The program also features additional long-form features similar to CBS News Sunday Morning, particularly in its second hour. This revised format had been tested with CBS This Morning beginning earlier in 2021.

Unlike its competitors, Today and Good Morning America, CBS Mornings does not have an in-house staff meteorologist, a carryover from predecessors The Early Show and CBS This Morning, the former of which eliminated on-staff weathercasters for its weekday national weather segments in 2011. Instead, weather forecasts are provided by CBS News meteorologists, both existing and local meteorologists tapped to weathercast nationally.

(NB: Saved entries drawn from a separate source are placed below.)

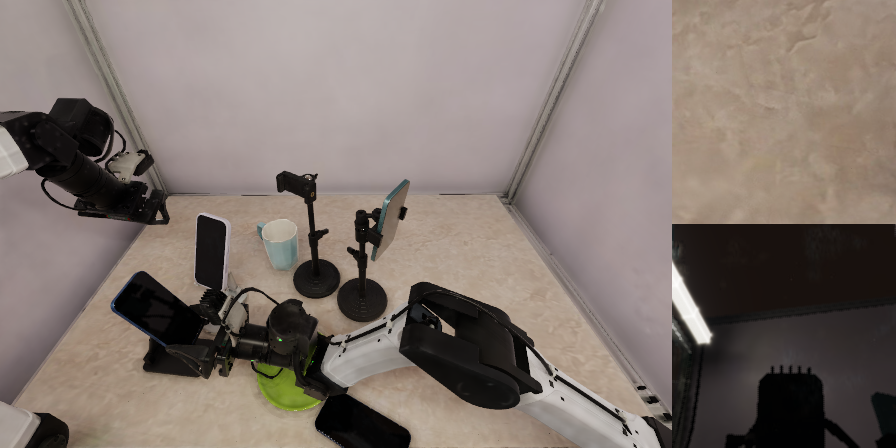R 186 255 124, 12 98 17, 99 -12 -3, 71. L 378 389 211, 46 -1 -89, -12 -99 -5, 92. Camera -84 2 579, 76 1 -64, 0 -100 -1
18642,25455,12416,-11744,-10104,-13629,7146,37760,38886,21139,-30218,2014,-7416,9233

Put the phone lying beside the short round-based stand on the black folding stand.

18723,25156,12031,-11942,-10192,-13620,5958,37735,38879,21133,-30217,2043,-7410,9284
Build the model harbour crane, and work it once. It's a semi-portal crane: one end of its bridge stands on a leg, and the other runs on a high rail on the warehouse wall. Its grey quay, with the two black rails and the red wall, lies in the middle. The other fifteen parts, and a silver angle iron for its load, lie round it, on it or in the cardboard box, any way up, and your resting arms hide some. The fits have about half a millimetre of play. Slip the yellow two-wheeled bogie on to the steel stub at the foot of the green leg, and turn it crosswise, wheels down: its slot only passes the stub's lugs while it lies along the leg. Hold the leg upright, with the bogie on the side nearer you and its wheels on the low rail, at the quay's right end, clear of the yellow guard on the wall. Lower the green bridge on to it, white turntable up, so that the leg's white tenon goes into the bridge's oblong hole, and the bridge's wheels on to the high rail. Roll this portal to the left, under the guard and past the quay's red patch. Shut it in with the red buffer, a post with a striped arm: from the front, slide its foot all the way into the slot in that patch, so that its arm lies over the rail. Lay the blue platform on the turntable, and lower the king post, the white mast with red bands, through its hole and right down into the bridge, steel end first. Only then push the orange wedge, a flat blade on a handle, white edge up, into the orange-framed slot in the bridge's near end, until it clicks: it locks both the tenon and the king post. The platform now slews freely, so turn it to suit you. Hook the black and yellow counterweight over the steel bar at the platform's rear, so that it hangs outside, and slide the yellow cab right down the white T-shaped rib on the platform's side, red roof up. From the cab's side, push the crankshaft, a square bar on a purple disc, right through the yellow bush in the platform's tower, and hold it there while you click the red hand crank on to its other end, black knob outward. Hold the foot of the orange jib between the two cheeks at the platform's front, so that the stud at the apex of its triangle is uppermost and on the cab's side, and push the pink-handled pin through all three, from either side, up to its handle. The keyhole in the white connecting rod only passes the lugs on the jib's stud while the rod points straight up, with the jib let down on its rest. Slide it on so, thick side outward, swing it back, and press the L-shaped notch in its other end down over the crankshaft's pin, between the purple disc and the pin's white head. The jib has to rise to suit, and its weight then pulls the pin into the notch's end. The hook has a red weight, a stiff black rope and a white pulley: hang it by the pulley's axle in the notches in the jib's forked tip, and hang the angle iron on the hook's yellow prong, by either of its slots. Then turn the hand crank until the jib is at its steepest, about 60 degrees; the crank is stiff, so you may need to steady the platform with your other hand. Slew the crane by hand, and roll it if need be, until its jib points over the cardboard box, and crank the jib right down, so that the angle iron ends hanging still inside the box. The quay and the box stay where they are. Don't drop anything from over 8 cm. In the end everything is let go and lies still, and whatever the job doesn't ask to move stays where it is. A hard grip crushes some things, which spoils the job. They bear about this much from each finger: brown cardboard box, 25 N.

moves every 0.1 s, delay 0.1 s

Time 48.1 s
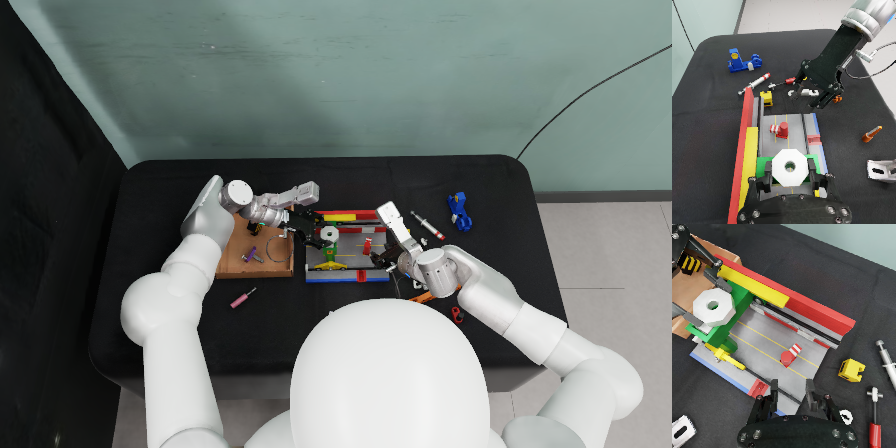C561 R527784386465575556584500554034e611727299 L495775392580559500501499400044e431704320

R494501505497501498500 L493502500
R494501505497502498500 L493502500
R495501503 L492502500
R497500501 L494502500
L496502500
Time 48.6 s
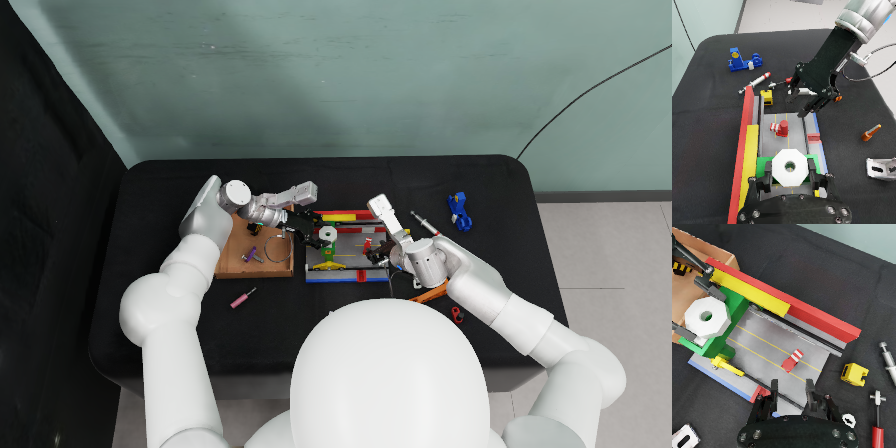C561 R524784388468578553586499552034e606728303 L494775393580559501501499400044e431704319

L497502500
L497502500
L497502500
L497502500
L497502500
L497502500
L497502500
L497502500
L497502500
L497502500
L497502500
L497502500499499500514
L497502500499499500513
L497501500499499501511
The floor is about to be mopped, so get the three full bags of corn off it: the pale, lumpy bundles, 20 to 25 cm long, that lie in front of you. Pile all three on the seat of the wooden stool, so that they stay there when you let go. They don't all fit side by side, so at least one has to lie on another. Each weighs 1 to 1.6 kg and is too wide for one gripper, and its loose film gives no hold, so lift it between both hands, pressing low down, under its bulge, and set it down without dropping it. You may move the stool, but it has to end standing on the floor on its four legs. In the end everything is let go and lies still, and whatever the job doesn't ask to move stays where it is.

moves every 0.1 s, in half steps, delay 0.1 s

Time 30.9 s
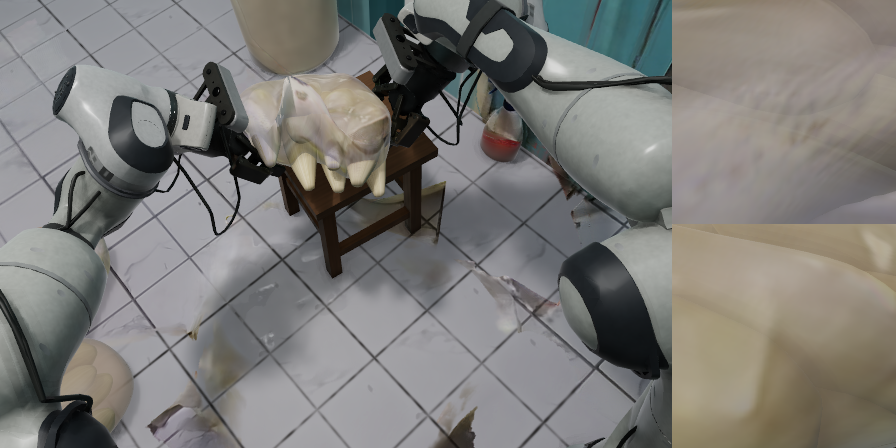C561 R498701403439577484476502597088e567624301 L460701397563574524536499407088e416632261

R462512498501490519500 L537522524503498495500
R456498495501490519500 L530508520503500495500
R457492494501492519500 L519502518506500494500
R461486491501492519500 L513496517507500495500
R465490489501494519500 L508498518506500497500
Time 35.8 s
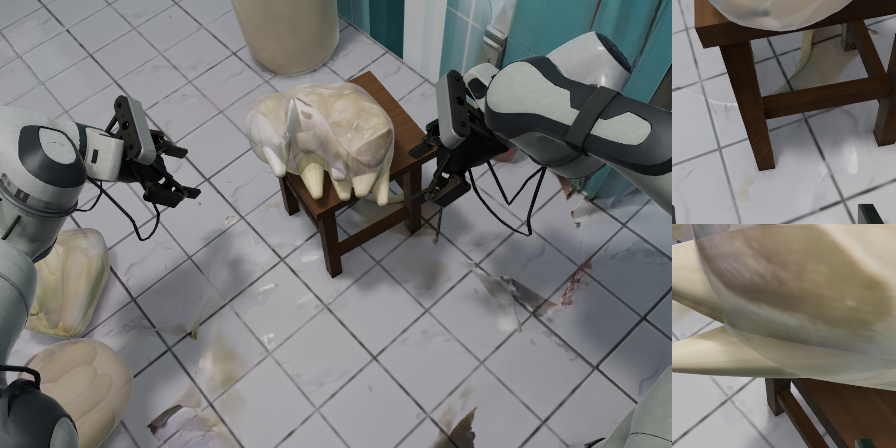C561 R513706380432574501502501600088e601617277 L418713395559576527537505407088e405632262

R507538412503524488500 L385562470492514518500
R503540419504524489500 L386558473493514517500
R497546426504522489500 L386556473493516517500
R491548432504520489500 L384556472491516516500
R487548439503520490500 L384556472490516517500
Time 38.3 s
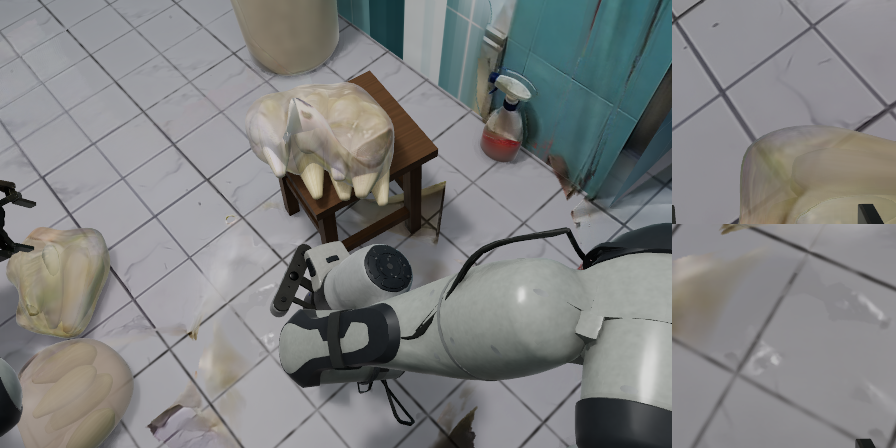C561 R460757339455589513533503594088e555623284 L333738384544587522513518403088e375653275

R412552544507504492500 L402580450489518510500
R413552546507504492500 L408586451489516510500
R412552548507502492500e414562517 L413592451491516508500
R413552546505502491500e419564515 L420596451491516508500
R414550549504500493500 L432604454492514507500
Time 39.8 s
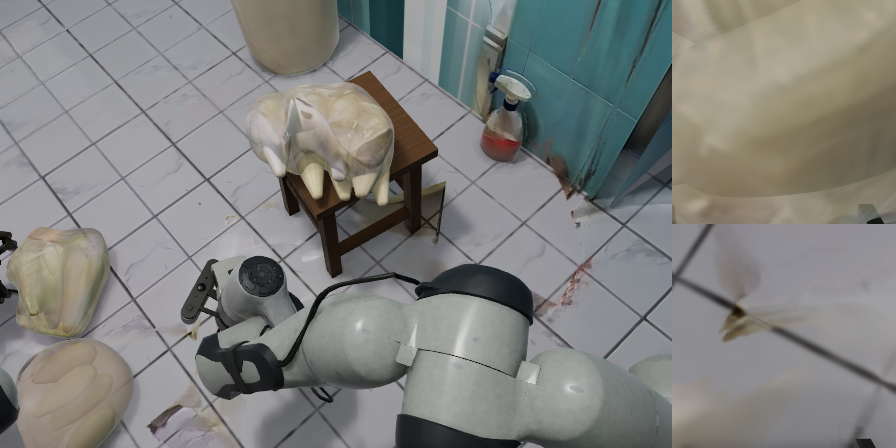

On September 30, 2024, CBS introduced a third hour of the show, CBS Mornings Plus, hosted by Tony Dokoupil and Adriana Diaz, which was carried on CBS News' streaming channel CBS News 24/7 and select CBS owned-and-operated stations. Most CBS stations continued to air local morning news and lifestyle shows or syndicated programming during that hour. In October 2025, the show was cancelled as part of cuts by Paramount Skydance.

==On-air staff==
=== Current co-hosts ===
- Gayle King (January 9, 2012–present)
- Nate Burleson (September 7, 2021–present)
- Norah O'Donnell (September 10, 2012—May 16, 2019 — CBS This Morning, September 8, 2026–present)
- Vladimir Duthiers (feature host 2023–present)

=== Former co-hosts ===
- Tony Dokoupil (2021–2025)

== International broadcast ==
In Australia, a trimmed version (70 minutes excluding commercials) of CBS Mornings currently airs on Paramount-owned Network 10, along with regional affiliate Southern Cross 10, on weekday mornings from 4:30 a.m. until 6:00 a.m. AEST, with the Friday edition held over to the following Monday. A national weather map of Australia is inserted during local affiliate station's cutaways for weather reports and forecasts, and commercial advertising was inserted during the cutaway for local news updates. Currently, CBS Mornings and NBC's Today (seen on the Seven Network) are the only two American morning news programs broadcast on Australian free to air television, as the Nine Network stopped showing ABC's Good Morning America in July 2018. CBS Mornings is subject to preemption in regional areas for paid and religious programming. Unlike the Seven Network, Network 10 does not show CBS Saturday Morning.